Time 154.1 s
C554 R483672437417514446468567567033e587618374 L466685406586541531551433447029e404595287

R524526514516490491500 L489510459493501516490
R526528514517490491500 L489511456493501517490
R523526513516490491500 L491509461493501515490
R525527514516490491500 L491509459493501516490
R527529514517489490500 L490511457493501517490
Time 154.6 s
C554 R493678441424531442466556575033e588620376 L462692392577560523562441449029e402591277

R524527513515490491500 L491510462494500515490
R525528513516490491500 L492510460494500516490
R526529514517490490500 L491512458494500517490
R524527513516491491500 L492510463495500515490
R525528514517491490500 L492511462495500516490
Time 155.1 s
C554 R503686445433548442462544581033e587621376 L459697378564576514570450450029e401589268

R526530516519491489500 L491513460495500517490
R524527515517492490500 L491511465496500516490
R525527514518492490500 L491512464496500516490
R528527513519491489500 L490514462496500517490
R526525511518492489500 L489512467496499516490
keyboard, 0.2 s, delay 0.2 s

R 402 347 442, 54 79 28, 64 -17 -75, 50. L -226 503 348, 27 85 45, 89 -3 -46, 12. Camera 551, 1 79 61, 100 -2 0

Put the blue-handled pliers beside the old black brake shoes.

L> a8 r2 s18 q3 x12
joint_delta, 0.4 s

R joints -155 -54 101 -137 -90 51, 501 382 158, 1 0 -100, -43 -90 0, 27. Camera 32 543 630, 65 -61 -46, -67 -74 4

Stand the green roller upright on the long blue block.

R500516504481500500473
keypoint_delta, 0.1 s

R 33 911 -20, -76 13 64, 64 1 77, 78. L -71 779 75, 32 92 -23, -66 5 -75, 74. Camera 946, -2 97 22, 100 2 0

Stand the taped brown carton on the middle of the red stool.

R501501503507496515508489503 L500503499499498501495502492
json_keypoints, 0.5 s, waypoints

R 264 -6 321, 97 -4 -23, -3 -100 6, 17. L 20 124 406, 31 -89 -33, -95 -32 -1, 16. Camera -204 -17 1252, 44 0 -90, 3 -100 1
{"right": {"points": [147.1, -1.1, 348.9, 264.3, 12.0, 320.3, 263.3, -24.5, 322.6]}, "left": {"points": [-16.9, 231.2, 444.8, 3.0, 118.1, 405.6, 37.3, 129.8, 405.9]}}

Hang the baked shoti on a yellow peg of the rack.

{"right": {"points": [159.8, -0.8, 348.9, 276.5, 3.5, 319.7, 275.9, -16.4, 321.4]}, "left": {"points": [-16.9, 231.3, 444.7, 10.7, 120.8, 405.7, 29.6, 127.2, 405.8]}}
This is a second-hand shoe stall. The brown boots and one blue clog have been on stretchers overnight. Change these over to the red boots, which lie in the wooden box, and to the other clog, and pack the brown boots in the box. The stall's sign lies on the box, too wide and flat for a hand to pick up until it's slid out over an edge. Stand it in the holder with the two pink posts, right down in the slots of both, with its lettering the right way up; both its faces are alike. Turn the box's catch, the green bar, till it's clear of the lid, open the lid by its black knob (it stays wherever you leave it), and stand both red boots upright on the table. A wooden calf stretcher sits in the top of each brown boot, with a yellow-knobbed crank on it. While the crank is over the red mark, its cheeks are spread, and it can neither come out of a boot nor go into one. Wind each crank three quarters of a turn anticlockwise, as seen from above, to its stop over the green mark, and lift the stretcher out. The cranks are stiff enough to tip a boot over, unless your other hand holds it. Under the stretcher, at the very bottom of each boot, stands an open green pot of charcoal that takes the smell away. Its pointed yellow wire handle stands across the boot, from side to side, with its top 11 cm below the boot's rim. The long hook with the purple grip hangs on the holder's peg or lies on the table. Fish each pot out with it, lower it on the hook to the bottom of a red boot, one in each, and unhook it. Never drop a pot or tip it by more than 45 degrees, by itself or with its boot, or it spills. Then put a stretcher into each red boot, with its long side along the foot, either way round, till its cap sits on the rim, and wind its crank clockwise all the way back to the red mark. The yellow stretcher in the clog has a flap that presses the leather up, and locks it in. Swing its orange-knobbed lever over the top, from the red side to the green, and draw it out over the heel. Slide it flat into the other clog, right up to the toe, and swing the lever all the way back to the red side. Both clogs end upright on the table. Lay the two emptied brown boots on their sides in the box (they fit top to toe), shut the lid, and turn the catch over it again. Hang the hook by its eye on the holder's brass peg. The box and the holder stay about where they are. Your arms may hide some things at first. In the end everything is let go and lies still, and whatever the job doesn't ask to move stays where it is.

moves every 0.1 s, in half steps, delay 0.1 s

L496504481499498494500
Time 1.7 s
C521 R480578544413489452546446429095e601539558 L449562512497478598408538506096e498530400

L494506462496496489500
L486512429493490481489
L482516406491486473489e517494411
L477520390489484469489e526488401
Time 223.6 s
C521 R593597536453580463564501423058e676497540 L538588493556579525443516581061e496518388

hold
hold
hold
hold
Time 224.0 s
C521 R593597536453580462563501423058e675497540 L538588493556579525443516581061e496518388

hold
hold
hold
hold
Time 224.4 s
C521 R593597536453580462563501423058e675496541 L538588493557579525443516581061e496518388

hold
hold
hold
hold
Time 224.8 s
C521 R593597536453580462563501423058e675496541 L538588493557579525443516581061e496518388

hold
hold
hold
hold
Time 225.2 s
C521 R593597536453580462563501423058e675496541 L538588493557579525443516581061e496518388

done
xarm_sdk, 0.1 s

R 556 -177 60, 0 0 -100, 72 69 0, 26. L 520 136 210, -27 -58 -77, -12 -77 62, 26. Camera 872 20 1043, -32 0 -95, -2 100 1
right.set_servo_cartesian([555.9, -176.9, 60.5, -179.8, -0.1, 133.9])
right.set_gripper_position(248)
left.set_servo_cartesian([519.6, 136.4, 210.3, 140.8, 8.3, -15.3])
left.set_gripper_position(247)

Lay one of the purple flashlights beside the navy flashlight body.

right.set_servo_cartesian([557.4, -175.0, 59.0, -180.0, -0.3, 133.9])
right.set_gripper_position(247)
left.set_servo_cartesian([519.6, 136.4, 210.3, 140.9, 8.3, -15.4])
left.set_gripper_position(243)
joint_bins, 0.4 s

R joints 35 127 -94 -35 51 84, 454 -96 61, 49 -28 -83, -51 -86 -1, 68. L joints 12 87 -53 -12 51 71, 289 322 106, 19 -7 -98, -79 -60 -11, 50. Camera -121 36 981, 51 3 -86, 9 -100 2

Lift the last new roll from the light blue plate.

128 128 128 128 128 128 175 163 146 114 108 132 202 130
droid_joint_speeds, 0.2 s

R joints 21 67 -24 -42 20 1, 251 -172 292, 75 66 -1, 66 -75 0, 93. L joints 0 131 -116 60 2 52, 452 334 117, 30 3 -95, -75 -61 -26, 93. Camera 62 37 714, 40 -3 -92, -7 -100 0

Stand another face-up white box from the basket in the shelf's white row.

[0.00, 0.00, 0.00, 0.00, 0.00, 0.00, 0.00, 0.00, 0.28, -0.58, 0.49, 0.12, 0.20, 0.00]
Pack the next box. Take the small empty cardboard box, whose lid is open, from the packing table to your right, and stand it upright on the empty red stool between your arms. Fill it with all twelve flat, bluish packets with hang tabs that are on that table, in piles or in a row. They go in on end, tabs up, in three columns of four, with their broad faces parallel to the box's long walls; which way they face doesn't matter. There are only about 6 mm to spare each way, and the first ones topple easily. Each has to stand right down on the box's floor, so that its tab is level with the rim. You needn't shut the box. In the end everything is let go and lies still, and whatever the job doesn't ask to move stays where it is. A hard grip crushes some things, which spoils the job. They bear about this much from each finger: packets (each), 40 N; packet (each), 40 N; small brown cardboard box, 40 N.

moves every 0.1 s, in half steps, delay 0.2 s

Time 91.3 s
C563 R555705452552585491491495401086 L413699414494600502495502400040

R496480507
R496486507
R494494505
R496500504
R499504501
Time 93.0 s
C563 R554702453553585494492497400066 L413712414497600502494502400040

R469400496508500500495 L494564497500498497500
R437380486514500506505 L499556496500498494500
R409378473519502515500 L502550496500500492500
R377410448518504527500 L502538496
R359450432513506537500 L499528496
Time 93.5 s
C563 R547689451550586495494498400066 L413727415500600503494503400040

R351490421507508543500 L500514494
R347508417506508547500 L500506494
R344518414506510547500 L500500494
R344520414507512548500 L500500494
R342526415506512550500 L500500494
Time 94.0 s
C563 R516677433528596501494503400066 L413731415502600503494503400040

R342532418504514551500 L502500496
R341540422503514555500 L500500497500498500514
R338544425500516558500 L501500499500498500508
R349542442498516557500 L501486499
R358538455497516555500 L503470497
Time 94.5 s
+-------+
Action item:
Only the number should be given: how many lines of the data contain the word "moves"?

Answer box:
2